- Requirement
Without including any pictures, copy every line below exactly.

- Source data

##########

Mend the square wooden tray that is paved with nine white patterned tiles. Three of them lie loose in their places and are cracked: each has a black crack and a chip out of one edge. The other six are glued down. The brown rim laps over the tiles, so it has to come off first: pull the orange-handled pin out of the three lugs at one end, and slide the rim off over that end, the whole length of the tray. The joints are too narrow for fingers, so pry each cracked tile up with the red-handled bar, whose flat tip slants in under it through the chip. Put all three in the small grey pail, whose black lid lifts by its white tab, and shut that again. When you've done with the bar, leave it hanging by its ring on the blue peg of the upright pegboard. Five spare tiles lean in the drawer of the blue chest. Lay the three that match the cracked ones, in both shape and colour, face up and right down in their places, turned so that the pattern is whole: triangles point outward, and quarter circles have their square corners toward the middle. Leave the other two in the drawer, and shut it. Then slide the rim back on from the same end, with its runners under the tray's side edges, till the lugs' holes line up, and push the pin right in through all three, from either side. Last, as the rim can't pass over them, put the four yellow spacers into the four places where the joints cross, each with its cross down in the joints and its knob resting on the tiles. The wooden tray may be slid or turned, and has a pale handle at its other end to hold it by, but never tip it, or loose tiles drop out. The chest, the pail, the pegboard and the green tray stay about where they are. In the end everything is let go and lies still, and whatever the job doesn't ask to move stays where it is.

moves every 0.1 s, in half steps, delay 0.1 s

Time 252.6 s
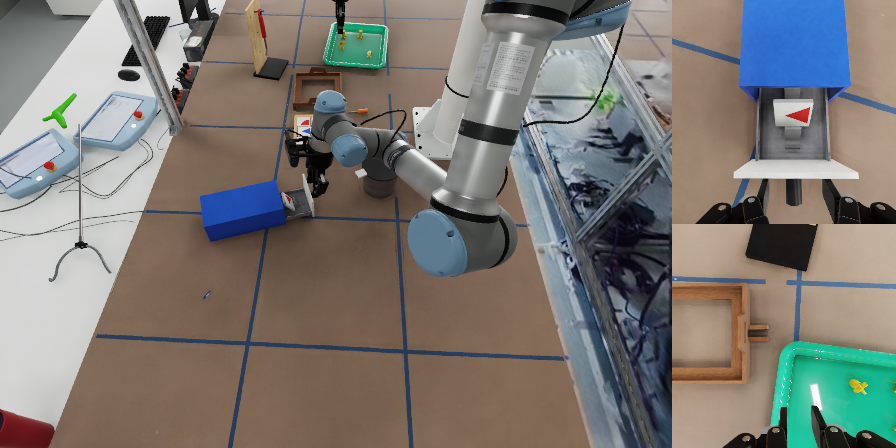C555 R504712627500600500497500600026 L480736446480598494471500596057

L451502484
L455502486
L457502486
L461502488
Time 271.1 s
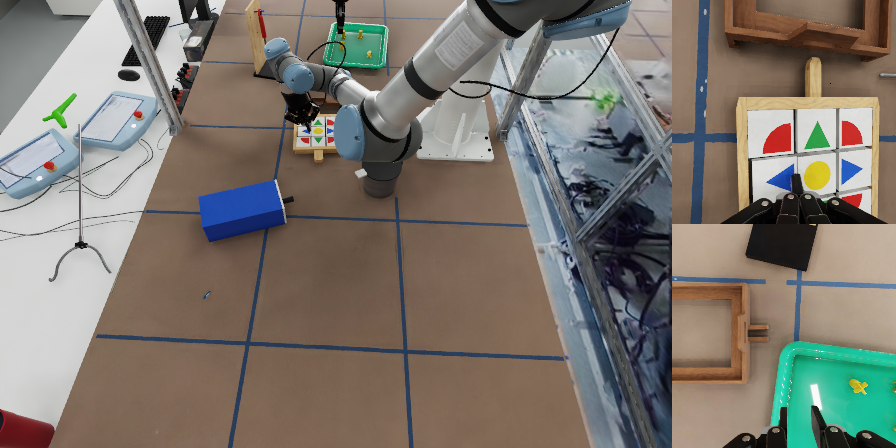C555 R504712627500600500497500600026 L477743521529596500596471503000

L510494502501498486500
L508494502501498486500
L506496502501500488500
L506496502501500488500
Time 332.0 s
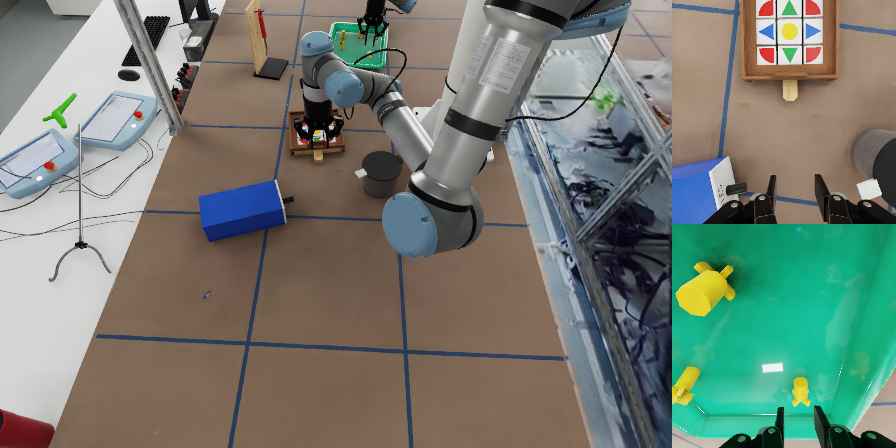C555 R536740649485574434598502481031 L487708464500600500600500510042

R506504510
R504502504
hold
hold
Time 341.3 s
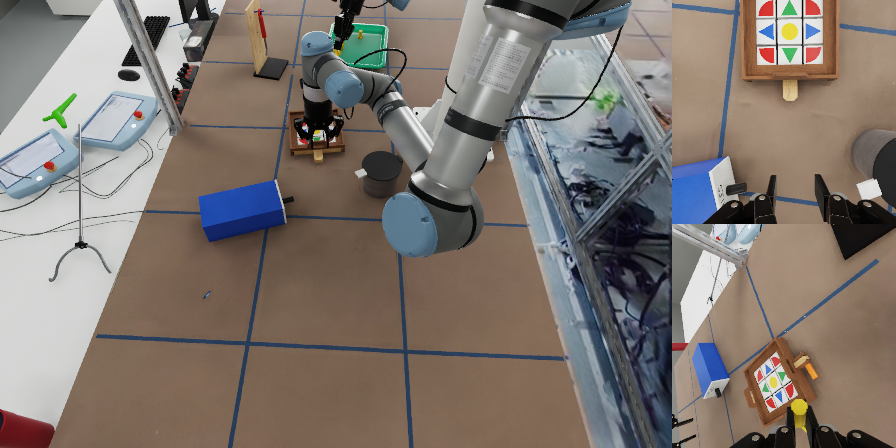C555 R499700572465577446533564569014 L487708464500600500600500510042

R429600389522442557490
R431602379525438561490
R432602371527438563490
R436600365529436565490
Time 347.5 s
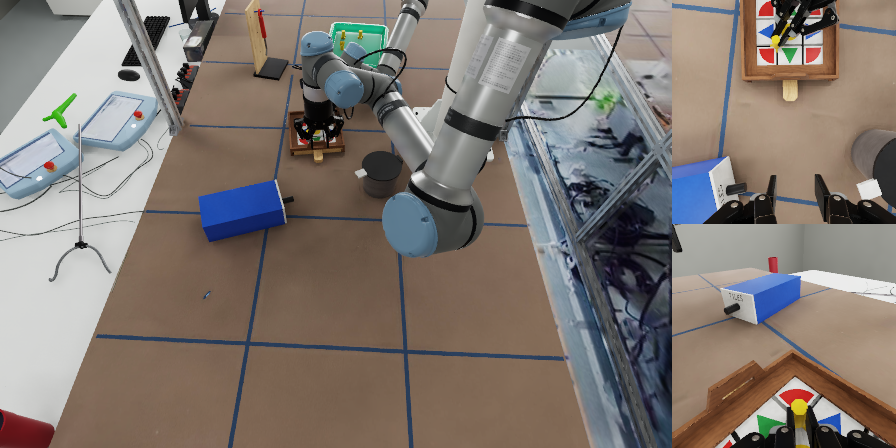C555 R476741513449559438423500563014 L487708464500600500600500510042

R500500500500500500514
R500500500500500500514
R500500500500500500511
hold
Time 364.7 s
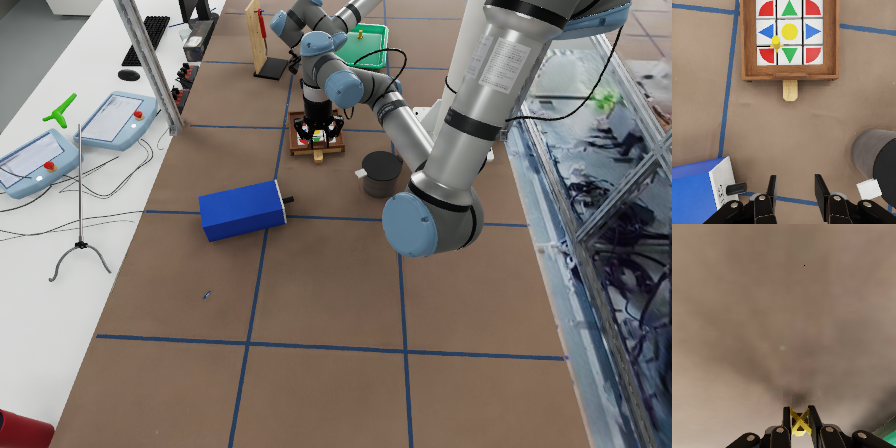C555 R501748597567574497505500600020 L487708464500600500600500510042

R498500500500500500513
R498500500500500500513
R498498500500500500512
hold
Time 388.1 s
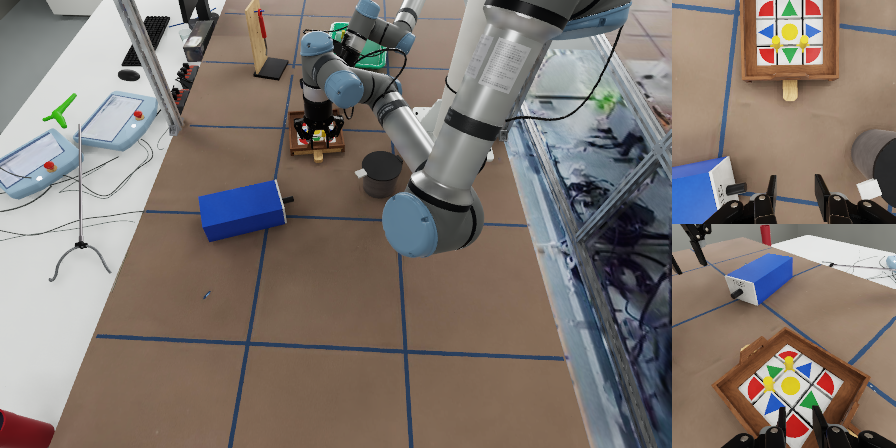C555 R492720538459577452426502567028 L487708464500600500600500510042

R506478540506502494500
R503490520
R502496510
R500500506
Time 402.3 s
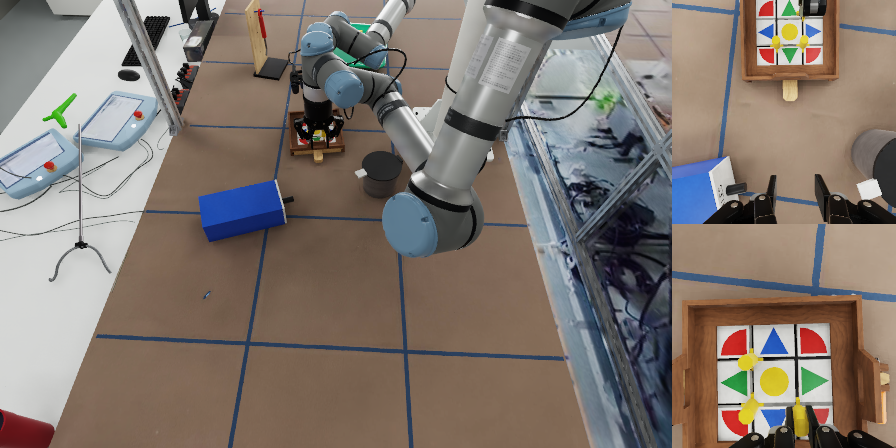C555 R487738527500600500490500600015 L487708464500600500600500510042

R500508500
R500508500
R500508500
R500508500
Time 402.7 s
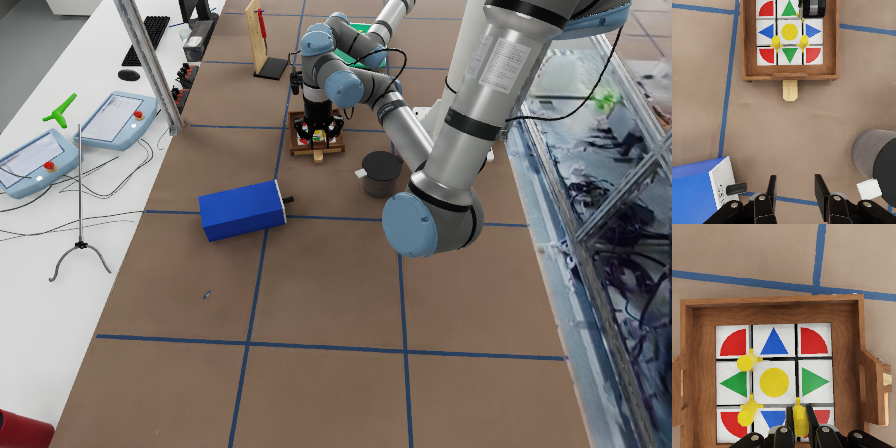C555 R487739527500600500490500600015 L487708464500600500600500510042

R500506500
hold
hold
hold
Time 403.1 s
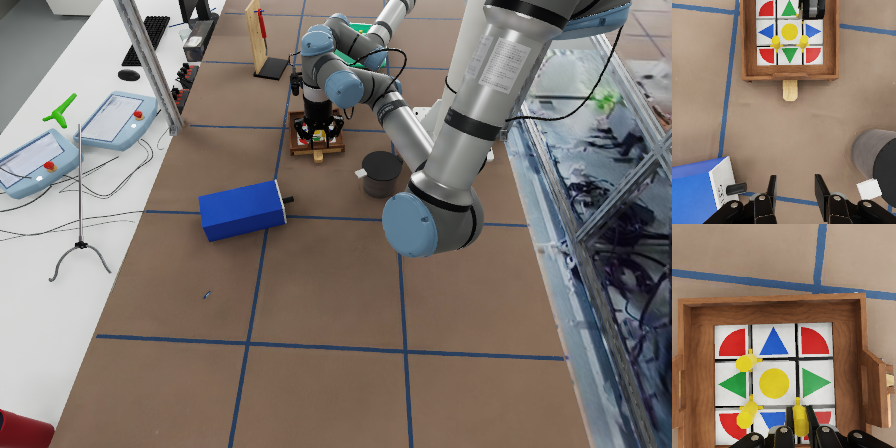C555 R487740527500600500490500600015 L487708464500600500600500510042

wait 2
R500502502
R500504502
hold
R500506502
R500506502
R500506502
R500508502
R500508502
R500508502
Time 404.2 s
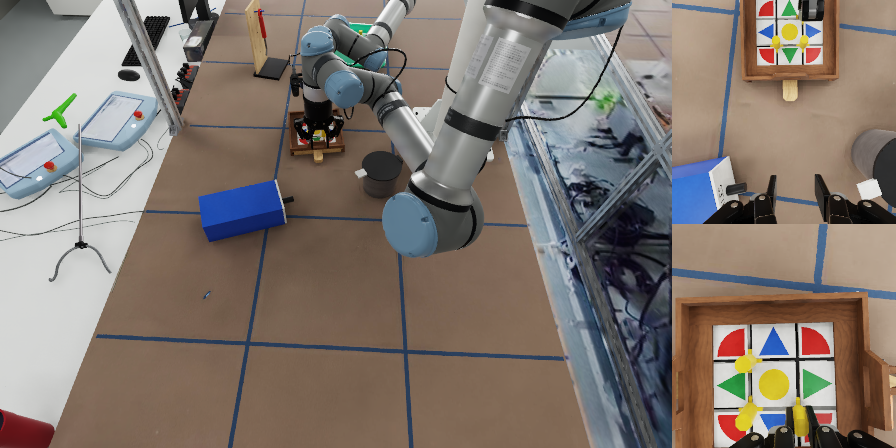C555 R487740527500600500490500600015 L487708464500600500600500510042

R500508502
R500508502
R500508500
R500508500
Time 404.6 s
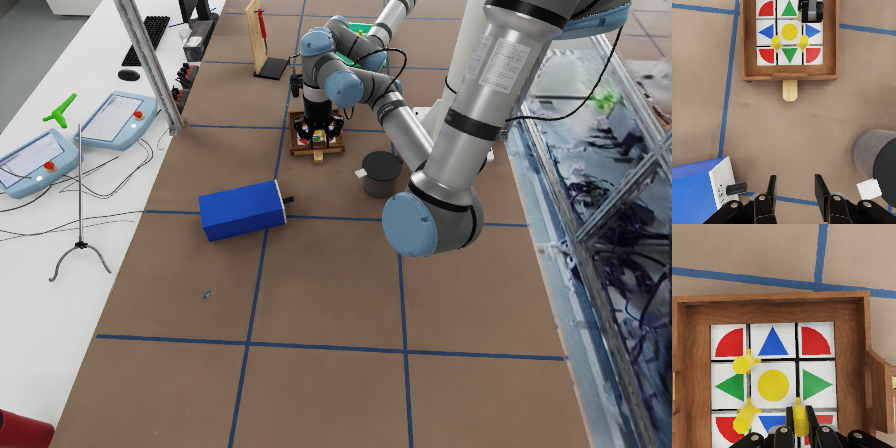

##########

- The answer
Mend the square wooden tray that is paved with nine white patterned tiles. Three of them lie loose in their places and are cracked: each has a black crack and a chip out of one edge. The other six are glued down. The brown rim laps over the tiles, so it has to come off first: pull the orange-handled pin out of the three lugs at one end, and slide the rim off over that end, the whole length of the tray. The joints are too narrow for fingers, so pry each cracked tile up with the red-handled bar, whose flat tip slants in under it through the chip. Put all three in the small grey pail, whose black lid lifts by its white tab, and shut that again. When you've done with the bar, leave it hanging by its ring on the blue peg of the upright pegboard. Five spare tiles lean in the drawer of the blue chest. Lay the three that match the cracked ones, in both shape and colour, face up and right down in their places, turned so that the pattern is whole: triangles point outward, and quarter circles have their square corners toward the middle. Leave the other two in the drawer, and shut it. Then slide the rim back on from the same end, with its runners under the tray's side edges, till the lugs' holes line up, and push the pin right in through all three, from either side. Last, as the rim can't pass over them, put the four yellow spacers into the four places where the joints cross, each with its cross down in the joints and its knob resting on the tiles. The wooden tray may be slid or turned, and has a pale handle at its other end to hold it by, but never tip it, or loose tiles drop out. The chest, the pail, the pegboard and the green tray stay about where they are. In the end everything is let go and lies still, and whatever the job doesn't ask to move stays where it is.

moves every 0.1 s, in half steps, delay 0.1 s

Time 252.6 s
C555 R504712627500600500497500600026 L480736446480598494471500596057

L451502484
L455502486
L457502486
L461502488
Time 271.1 s
C555 R504712627500600500497500600026 L477743521529596500596471503000

L510494502501498486500
L508494502501498486500
L506496502501500488500
L506496502501500488500
Time 332.0 s
C555 R536740649485574434598502481031 L487708464500600500600500510042

R506504510
R504502504
hold
hold
Time 341.3 s
C555 R499700572465577446533564569014 L487708464500600500600500510042

R429600389522442557490
R431602379525438561490
R432602371527438563490
R436600365529436565490
Time 347.5 s
C555 R476741513449559438423500563014 L487708464500600500600500510042

R500500500500500500514
R500500500500500500514
R500500500500500500511
hold
Time 364.7 s
C555 R501748597567574497505500600020 L487708464500600500600500510042

R498500500500500500513
R498500500500500500513
R498498500500500500512
hold
Time 388.1 s
C555 R492720538459577452426502567028 L487708464500600500600500510042

R506478540506502494500
R503490520
R502496510
R500500506
Time 402.3 s
C555 R487738527500600500490500600015 L487708464500600500600500510042

R500508500
R500508500
R500508500
R500508500
Time 402.7 s
C555 R487739527500600500490500600015 L487708464500600500600500510042

R500506500
hold
hold
hold
Time 403.1 s
C555 R487740527500600500490500600015 L487708464500600500600500510042

wait 2
R500502502
R500504502
hold
R500506502
R500506502
R500506502
R500508502
R500508502
R500508502
Time 404.2 s
C555 R487740527500600500490500600015 L487708464500600500600500510042

R500508502
R500508502
R500508500
R500508500
Time 404.6 s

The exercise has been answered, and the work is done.